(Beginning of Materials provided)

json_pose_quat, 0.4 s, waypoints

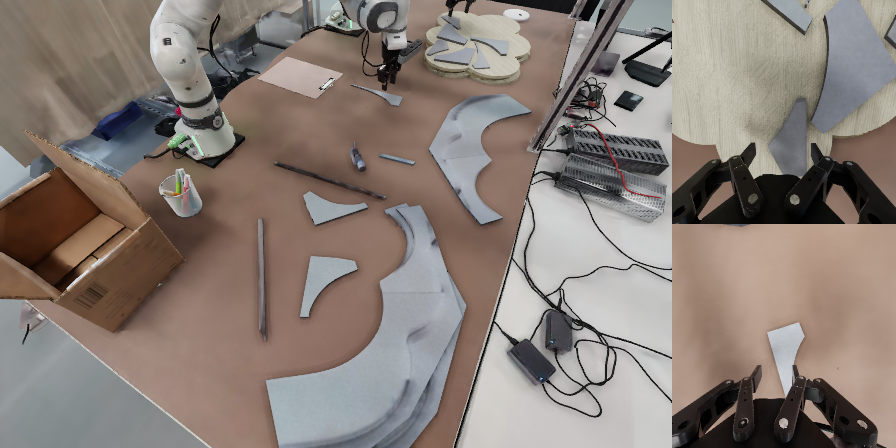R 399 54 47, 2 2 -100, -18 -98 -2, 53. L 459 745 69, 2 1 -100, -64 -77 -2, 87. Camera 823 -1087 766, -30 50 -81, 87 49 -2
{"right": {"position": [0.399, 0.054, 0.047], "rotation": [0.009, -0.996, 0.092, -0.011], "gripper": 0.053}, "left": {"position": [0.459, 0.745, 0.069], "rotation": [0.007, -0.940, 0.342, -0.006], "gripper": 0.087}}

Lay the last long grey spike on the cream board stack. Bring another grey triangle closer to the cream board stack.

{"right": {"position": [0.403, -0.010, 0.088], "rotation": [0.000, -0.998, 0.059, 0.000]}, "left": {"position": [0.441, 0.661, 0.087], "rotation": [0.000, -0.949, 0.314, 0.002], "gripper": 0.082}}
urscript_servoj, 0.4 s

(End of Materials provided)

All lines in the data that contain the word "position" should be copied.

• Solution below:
{"right": {"position": [0.399, 0.054, 0.047], "rotation": [0.009, -0.996, 0.092, -0.011], "gripper": 0.053}, "left": {"position": [0.459, 0.745, 0.069], "rotation": [0.007, -0.940, 0.342, -0.006], "gripper": 0.087}}
{"right": {"position": [0.403, -0.010, 0.088], "rotation": [0.000, -0.998, 0.059, 0.000]}, "left": {"position": [0.441, 0.661, 0.087], "rotation": [0.000, -0.949, 0.314, 0.002], "gripper": 0.082}}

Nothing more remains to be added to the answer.